Weight is input to buffer memory, and ordering, find out the wherein class of the weight of maximum.This classification is as a result of exported, finished document and classify automatically.
During enforcement, concrete steps are as follows:
1. the pre-service of document.Utilities Electric Co.'s document is carried out structuring handle,, document is carried out participle, remove stop word simultaneously and carry out the notion mapping according to the metadata of electric system.
2. characteristic item extracts, and reduces, and makes it the classification of document in the degree of depth portrayal electric system.
With training text according to characteristic item, save as vector space model.Promptly with the vector representation text: (ω
1, ω
2..., ω
n) ω wherein
iIt is the weight of i characteristic item.
4. the vector of training text is stored by row, and the classification of each training text is stored simultaneously, All Files is by the distributed file system unified management, to user transparent;
With new text according to characteristic item, save as vector space model, pending.
6.Map function reads file logging from DFS, calculates similarity between each training text that new text vector and distributed file system DFS read with calculating formula of similarity.And similarity K-top the result that this node is produced returns as intermediate result.
7.Reduce function converges the intermediate result that all Map nodes produce, and it is carried out queue order, stipulations go out K the training text vector that wherein similarity is the highest, generate K arest neighbors set N (u).

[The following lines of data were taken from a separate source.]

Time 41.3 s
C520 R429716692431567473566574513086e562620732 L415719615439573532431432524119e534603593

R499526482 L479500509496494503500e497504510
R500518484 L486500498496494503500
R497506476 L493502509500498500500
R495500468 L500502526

8.Merge, read the file logging on the DFS once more according to the weight calculation formula, find out K the training text vector that obtains in previous step, generate K arest neighbors set N (u) based on previous step, calculate the weight of each class.Output in the buffer memory.
9. all kinds of weight in the buffer memory is sorted, find out maximum weight, the classification under it is exactly the classification of new text.
The present invention can significantly shorten the document classification task executions time, improves classification effectiveness, and possesses robustness.